Accurate and Efficient Statistical Testing for Word Semantic Breadth

2026-05-08Computation and Language

Computation and Language
AI summary

The authors describe a new way to compare how widely different words are used in various contexts, which is important for building dictionaries and thesauri. They found that previous methods could mistakenly see differences caused by direction in meaning, not by actual spread, leading to false positives. To fix this, the authors created a test that aligns the meanings before measuring their spread, making the test more accurate. Their approach also runs much faster using GPUs and reduces errors while still detecting real differences.

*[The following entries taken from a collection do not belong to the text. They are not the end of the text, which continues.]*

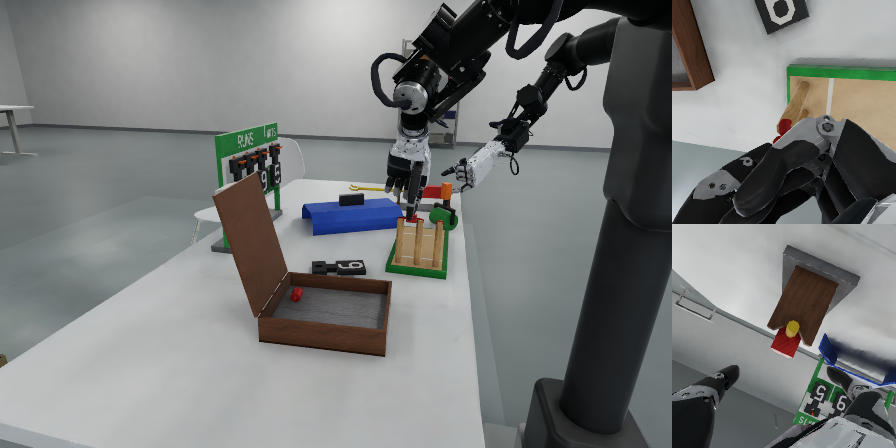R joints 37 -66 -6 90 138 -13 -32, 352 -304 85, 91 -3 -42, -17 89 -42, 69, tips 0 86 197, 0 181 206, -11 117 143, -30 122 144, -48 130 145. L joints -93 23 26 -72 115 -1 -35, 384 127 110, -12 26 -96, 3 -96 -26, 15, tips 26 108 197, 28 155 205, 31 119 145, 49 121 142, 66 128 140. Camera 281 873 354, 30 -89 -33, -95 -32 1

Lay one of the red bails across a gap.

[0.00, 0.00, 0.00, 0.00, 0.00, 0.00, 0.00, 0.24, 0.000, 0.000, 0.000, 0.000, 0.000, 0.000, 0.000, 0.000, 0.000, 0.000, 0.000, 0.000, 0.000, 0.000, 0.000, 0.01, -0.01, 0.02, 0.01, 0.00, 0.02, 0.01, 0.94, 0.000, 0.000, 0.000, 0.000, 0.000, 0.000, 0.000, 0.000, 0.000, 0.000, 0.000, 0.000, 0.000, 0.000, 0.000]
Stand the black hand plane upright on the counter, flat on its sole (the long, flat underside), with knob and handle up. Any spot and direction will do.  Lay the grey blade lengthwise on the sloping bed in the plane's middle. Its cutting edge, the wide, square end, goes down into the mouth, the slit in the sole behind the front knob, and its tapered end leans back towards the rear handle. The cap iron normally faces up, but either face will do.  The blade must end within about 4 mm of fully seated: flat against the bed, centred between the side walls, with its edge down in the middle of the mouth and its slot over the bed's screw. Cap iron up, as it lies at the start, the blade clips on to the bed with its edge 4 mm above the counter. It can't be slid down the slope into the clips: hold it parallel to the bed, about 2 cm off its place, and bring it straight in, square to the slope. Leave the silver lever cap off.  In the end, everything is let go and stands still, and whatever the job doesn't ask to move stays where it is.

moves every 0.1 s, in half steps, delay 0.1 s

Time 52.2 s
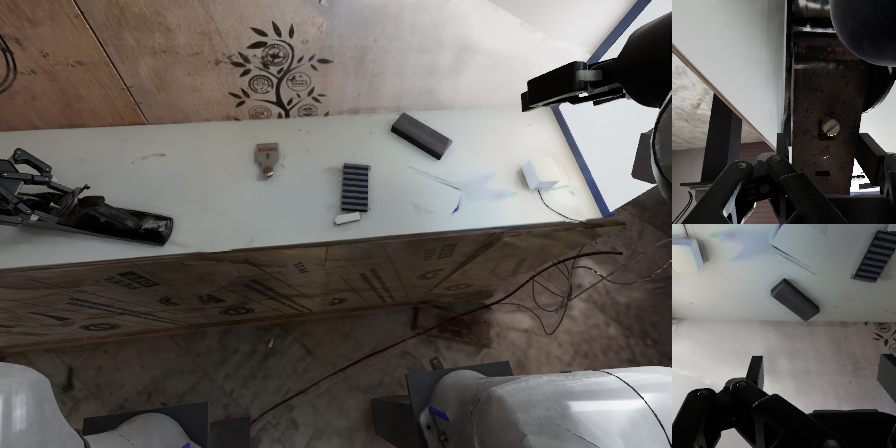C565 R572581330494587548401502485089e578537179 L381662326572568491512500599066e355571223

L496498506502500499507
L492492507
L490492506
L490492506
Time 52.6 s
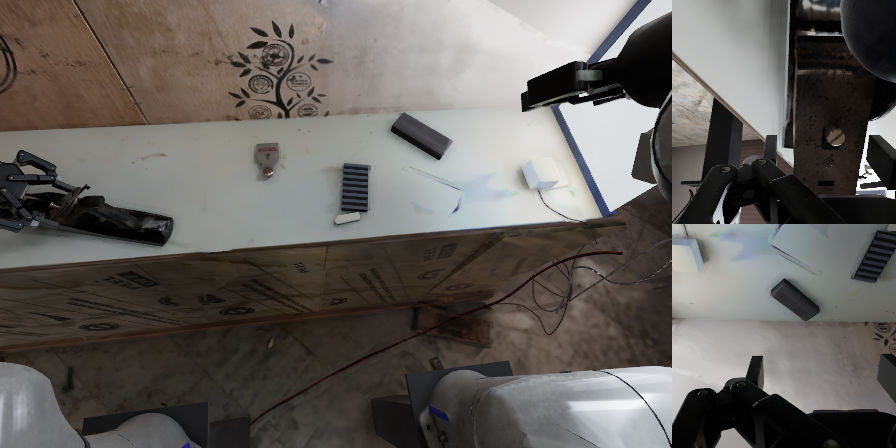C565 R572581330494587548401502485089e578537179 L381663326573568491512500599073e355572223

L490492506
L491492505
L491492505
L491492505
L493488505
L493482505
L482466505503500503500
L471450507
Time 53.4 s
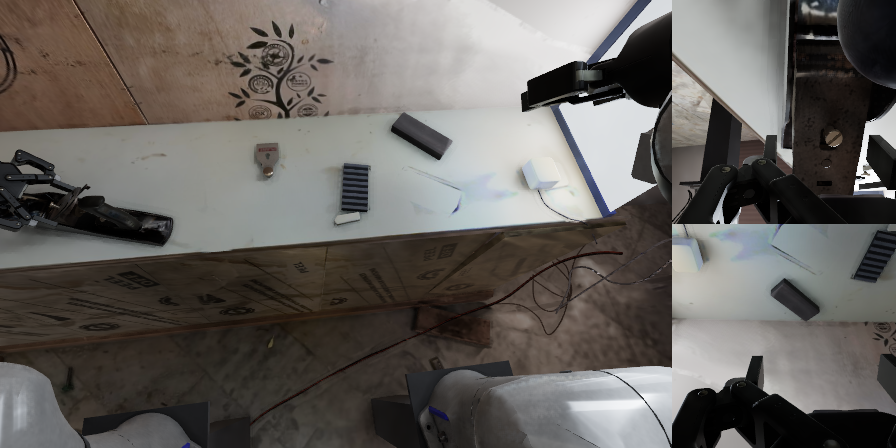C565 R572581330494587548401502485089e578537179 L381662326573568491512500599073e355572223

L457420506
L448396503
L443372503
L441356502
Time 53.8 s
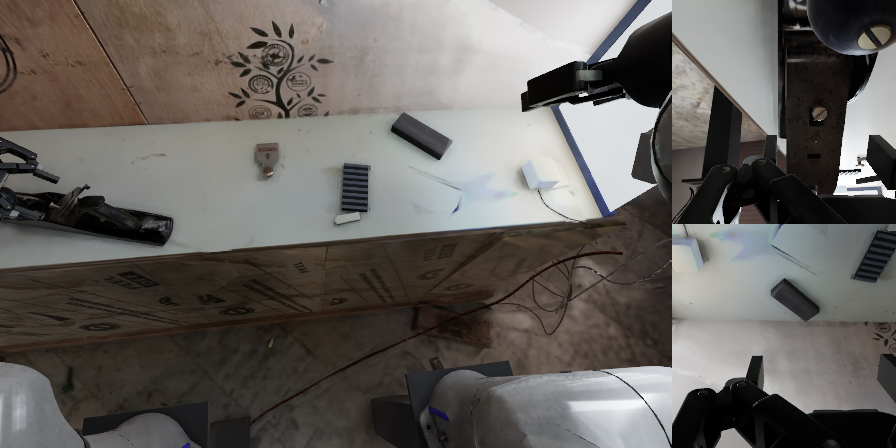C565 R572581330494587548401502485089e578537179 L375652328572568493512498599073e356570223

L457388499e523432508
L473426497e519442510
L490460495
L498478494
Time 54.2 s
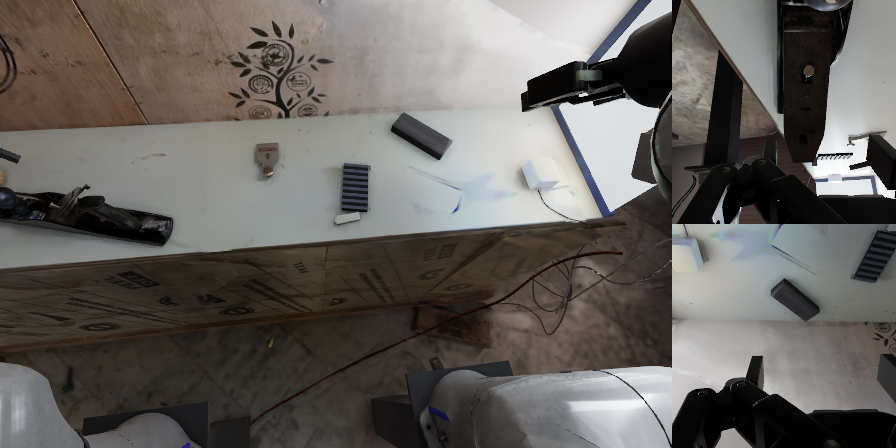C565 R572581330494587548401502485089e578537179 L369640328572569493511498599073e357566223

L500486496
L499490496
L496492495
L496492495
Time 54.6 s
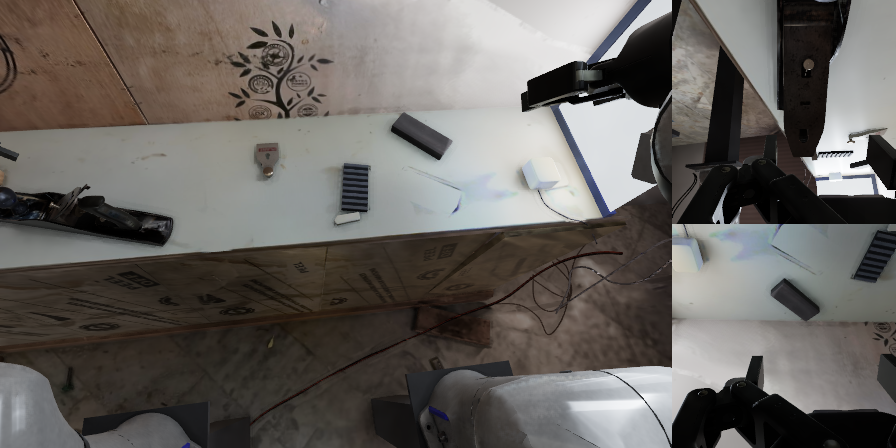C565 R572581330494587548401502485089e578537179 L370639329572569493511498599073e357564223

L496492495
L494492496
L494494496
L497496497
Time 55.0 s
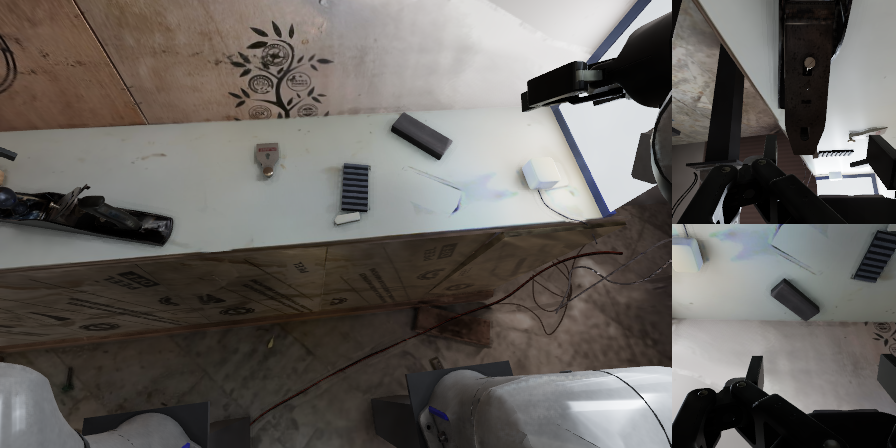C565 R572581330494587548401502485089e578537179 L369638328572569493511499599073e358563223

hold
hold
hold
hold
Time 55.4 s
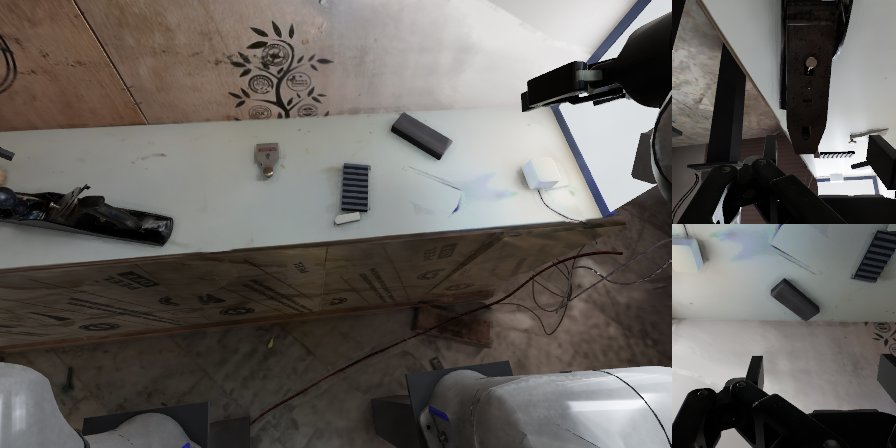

contextualized token embeddingsword meaning breadthdispersion statisticsHouseholder reflectionpermutation testType-I errorsemantic directionGPU accelerationnon-parametric p-values
Authors
Yo Ehara
Abstract
Measuring the breadth of a word's meaning, or its spread across contexts, has become feasible with contextualized token embeddings. A word type can be represented as a cloud of token vectors, with dispersion-based statistics serving as proxies for contextual diversity (Nagata and Tanaka-Ishii, ACL2025). These measurements are useful for deciding appropriate sense distinctions when constructing thesauri and domain-specific dictionaries. However, when comparing the breadth of two word types, naive hypothesis testing on dispersion can be misleading: differences in semantic direction can masquerade as dispersion differences, inflating Type-I error and yielding "statistically significant" outcomes even when there is no true breadth difference. This is problematic because significance testing should distinguish genuine effects from incidental fluctuations in small-difference regimes. We propose a Householder-aligned permutation test to isolate dispersion differences from directional differences. Our method applies a single Householder reflection to align the mean directions of the two word types and then performs a permutation test on the aligned token clouds, yielding calibrated, non-parametric p-values. For practicality, we introduce a GPU-oriented implementation that batches permutations and linear algebra operations. Empirically, our alignment reduced Type-I error by 32.5% while preserving sensitivity to genuine breadth differences, and achieved a 23x speedup over the CPU baseline.